Type Conference Paper - The Impact of the Global Economic Crisis on the Americas
Title The Social and Political Consequences of the International Financial Crisis in Latin America
Author(s)
Publication (Day/Month/Year) 2012
City Panama City
Country/State Panama
URL http://www.parlamericas.org/uploads/documents/PA9 - Gomez-Mera - Article - ENG.pdf
Abstract
The latest international financial crises began with the collapse of the mortgage market in the United
States in 2007, expanding first to investment markets and subsequently to the real side of the economy.
Turmoil in financial markets led to a marked decline in levels of consumption, investment and growth
expectations. Although the epicenter of the crisis has been in the advanced industrial economies of North
America and Europe, Latin American countries began to feel its adverse effects in 2009. In particular, the
effects of the global financial and economic crisis reached Latin America and the Caribbean through three
main mechanisms: a decline in the price of commodities and its resulting impact on export revenues, the
irregular access to credit markets, and the interruption in foreign capital inflows.

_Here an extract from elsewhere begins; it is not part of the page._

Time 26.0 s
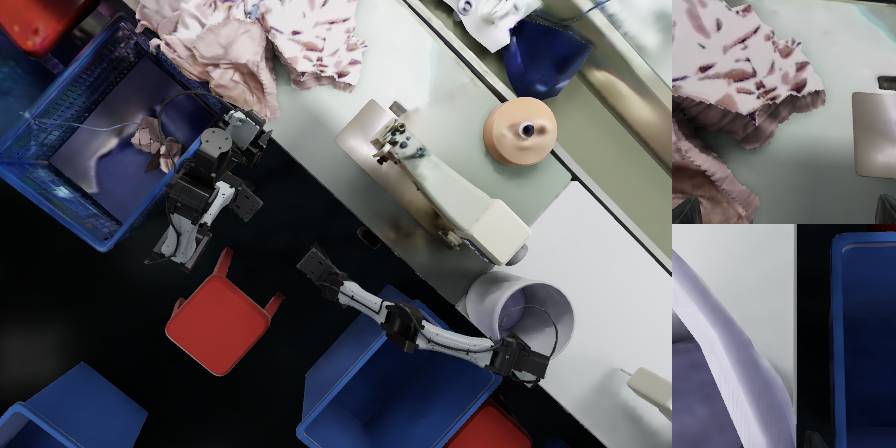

These mechanisms, however, have affected individual countries in the region in different ways and to
varying extents. Mexico, Central American and Caribbean countries have been more severely hit, given
their close economic links with the United States, which not only include trade in goods and services but
also important migration and remittances flows. The economies in Central America and the Caribbean
were also severely hit by the collapse in tourism flows. South American countries, on the other hand,
have been more affected by the decline in commodity prices and export opportunities, which translated
into higher unemployment levels and slower rates of growth. After several years of expansion, 2009 saw
many Latin American countries, including Mexico and Brazil, experiencing negative growth. Yet, in
contrast to previous episodes of international crisis, Latin American countries experienced a quick
rebound from the recent global downturn. Average growth rates, which had fallen to -1.7% in 2009,
reached 5.7% in 2010.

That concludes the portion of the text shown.